Implemented as a command-line/console-based tool in Python, IDEAL integrates with some well-known open-source libraries and tools in analyzing source code to detect identifier name violations. Depicted in the below figure is a view of the conceptual architecture of IDEAL. Broadly, IDEAL is composed of three layers-- Platform, Modules, and Interface. It utilizes well-known tools and libraries used for natural language and static analysis, including Spiral, NLTK, Wordnet, Stanford POS tagging, and srcML.
The Platform layer consists of the underlying technology and libraries that IDEAL depends on, such as:
- srcML - A multi-language parsing tool that converts source code into an XML format. By utilizing srcML, IDEAL does not rely on multiple technology-dependent parsers to analyze C# and Java source code. Furthermore, the incorporation of additional programming languages in future releases of IDEAL becomes less complicated.
- Stanford POS Tagger - A part-of-speech tagger utilized by IDEAL to determine the parts of speech (based on the Penn Treebank tag set) of words in an identifier's name.
- NLTK - The The Natural Language Toolkit is a collection of python-based natural language processing modules.
- WordNet - A lexical database for the English language. IDEAL utilizes WordNet to determine relationships between terms, such as synonyms and antonyms.
- Spiral - A Python package that provides several different functions for splitting identifiers found in source code.
Contained in this layer are the modules that provide the core functionality of detecting naming violations:
- srcML Parser - This module aims to parse the srcML output and construct the identifier hierarchy for a class. Furthermore, using heuristics, such as namespaces and annotations, the module identifies unit test files and test methods.
- Project Customizations - With this module, the linguistic anti-patterns can account for project-specific data types and terminology associated with identifiers, thereby reducing the volume of reported false positives. Developers set the customizations in structured text files and associate these files with each execution of IDEAL.
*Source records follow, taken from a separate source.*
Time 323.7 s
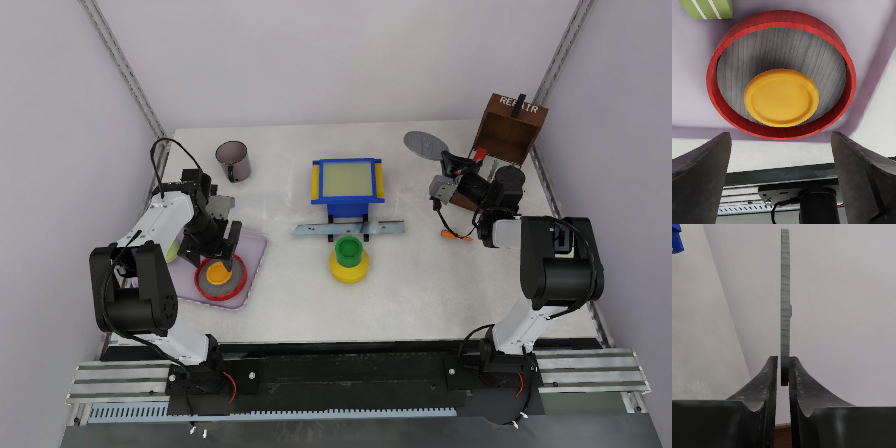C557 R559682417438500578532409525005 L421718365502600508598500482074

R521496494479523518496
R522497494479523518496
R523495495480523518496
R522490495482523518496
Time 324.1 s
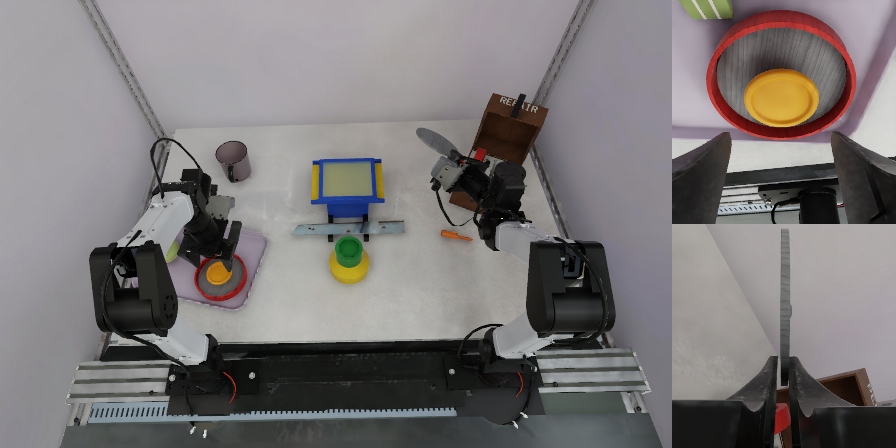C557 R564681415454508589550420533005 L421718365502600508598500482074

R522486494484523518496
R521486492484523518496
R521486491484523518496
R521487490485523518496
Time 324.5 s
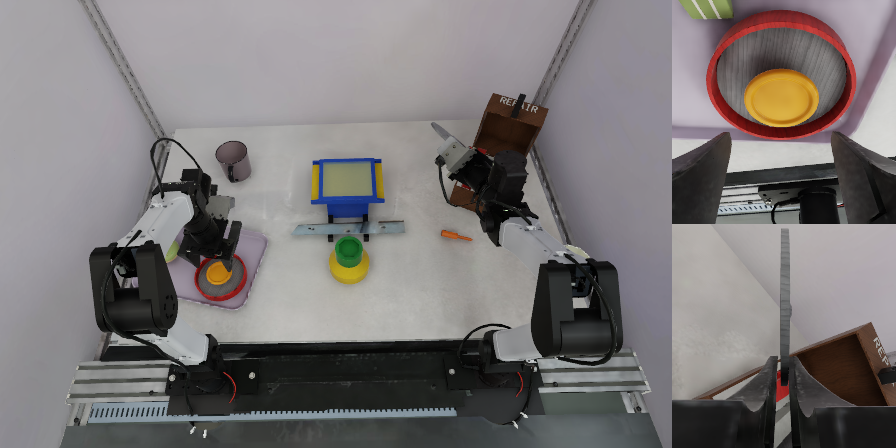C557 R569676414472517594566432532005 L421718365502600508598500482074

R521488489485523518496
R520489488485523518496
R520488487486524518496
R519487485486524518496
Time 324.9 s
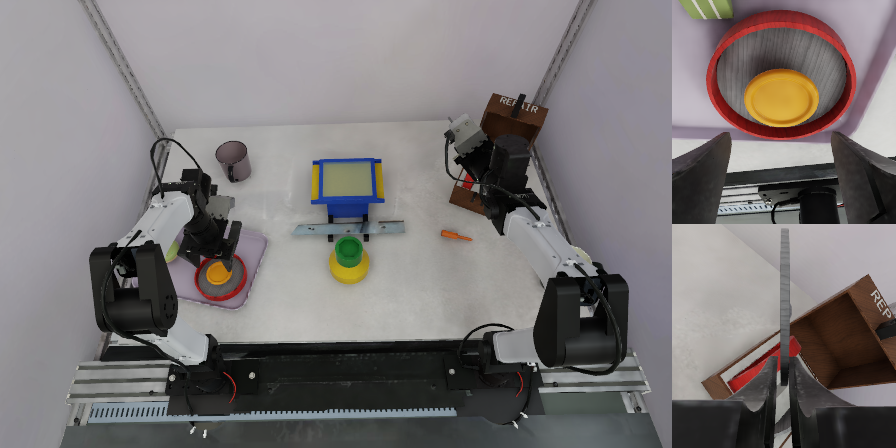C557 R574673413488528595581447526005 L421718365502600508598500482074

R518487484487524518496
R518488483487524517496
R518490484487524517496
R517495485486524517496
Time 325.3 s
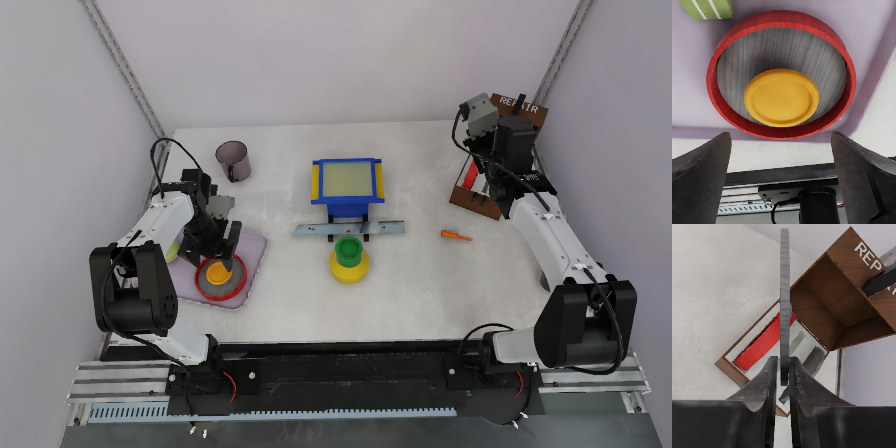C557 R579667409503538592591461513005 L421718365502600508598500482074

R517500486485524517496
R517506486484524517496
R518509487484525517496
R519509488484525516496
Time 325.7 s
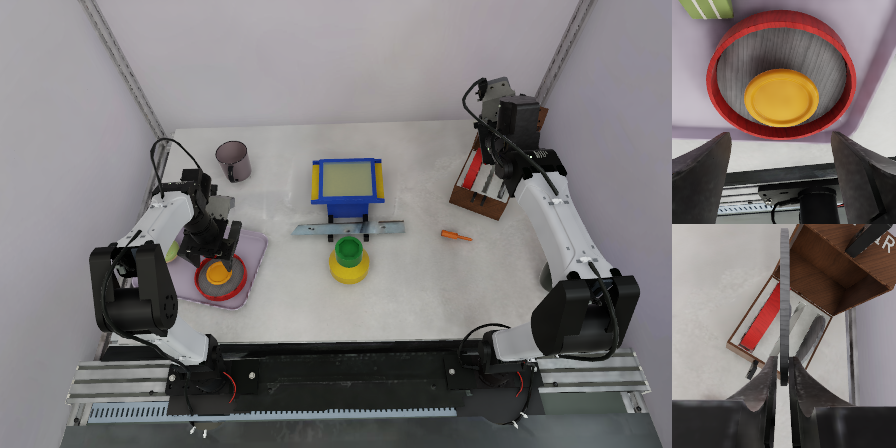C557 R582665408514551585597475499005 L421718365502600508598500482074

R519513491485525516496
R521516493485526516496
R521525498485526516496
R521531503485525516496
- Linguistic Anti-Patterns - IDEAL appraises an identifier's name based on a set of linguistic anti-patterns. Each evaluation rule is implemented and executes independently of the others. This design construct ensures that failures of a single rule will not impact the IDEAL's overall execution. Furthermore, it also permits the seamless addition and removal of rules.
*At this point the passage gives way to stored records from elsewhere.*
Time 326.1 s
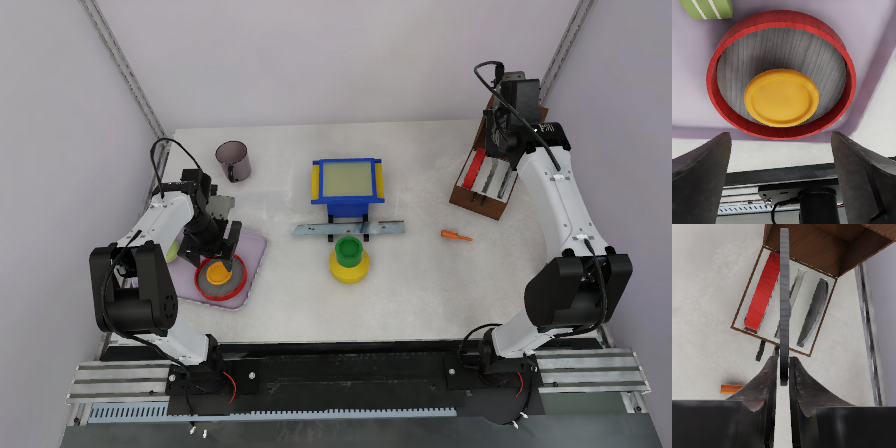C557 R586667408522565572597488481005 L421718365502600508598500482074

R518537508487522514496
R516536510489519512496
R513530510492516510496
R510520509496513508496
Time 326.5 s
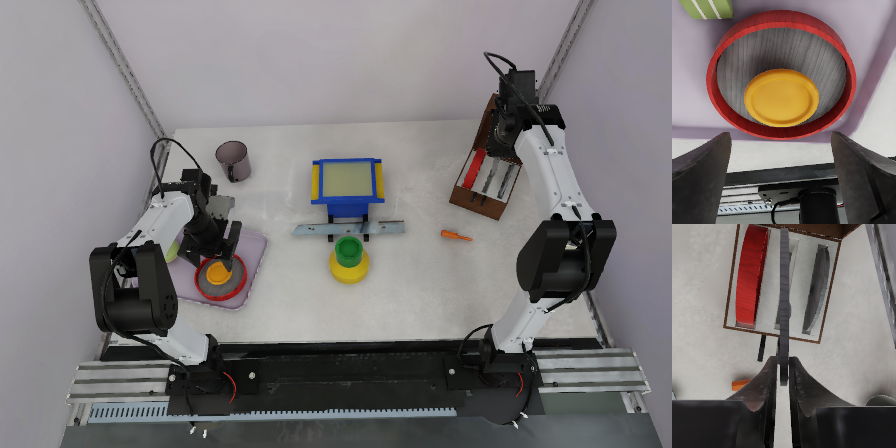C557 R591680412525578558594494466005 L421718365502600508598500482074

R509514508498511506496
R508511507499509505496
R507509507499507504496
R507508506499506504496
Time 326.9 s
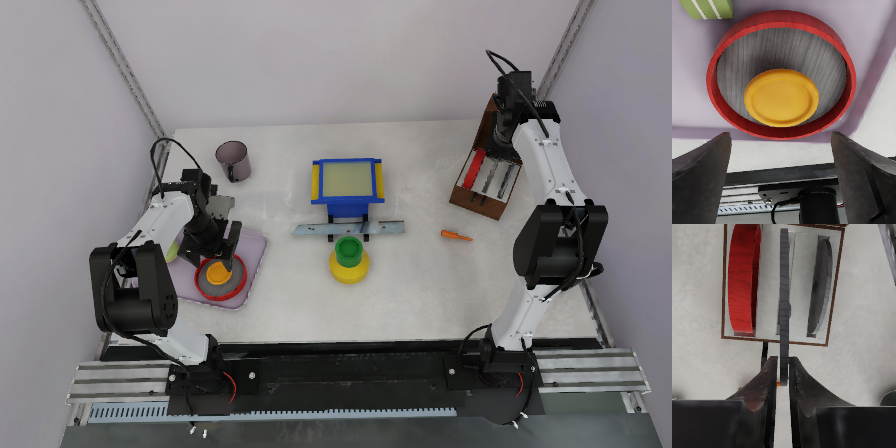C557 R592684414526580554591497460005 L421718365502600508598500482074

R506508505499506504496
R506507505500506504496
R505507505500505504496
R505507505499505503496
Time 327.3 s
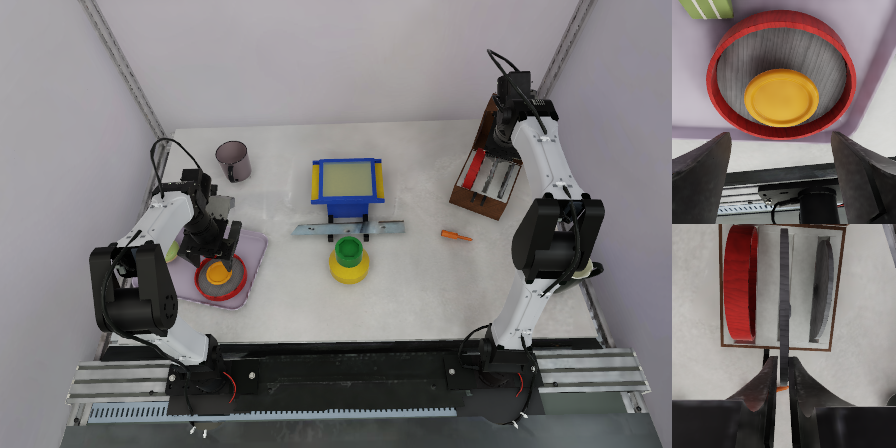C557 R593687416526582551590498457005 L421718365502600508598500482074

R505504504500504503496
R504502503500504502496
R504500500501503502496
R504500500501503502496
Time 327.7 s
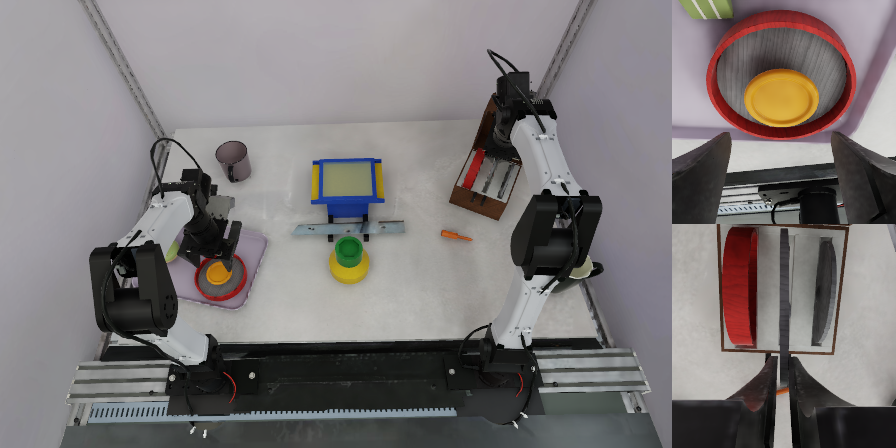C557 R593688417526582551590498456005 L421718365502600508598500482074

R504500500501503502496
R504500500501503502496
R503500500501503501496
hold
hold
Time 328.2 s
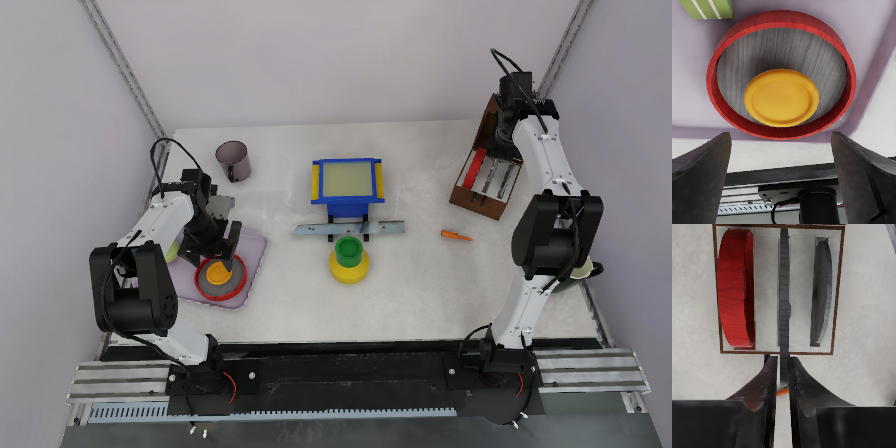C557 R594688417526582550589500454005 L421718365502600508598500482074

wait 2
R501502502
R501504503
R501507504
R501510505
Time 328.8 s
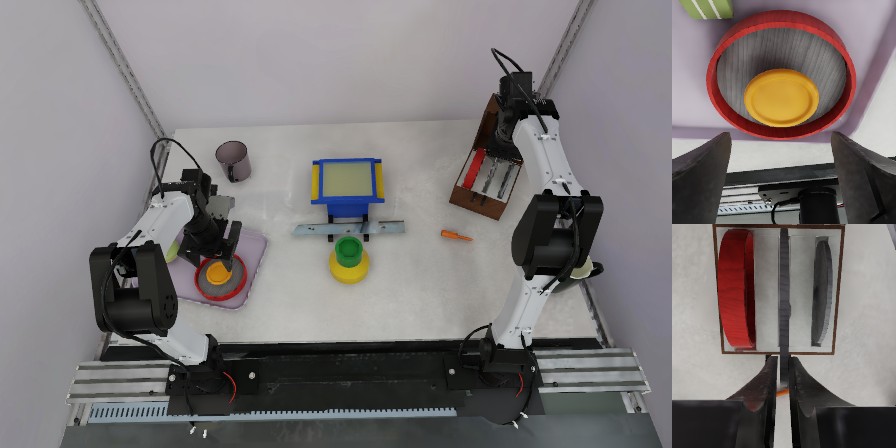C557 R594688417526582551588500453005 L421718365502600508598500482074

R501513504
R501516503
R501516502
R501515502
- Results Reporting - On completion of execution, IDEAL saves the results into a Comma-Separated Values (CSV) file. For each detected violation, IDEAL saves the path of the file containing the identifier, the name and line number of the identifier, the issue type, and additional details around the issue in the CSV file. The CSV file can be easily imported into a spreadsheet or storage database for further analysis.
As a console application, IDEAL permits developers and build systems to perform offline analysis of the source code. IDEAL requires an input file that contains the list of files (or directories containing files) for analysis along with project-specific configurations and customizations such as custom types and terms.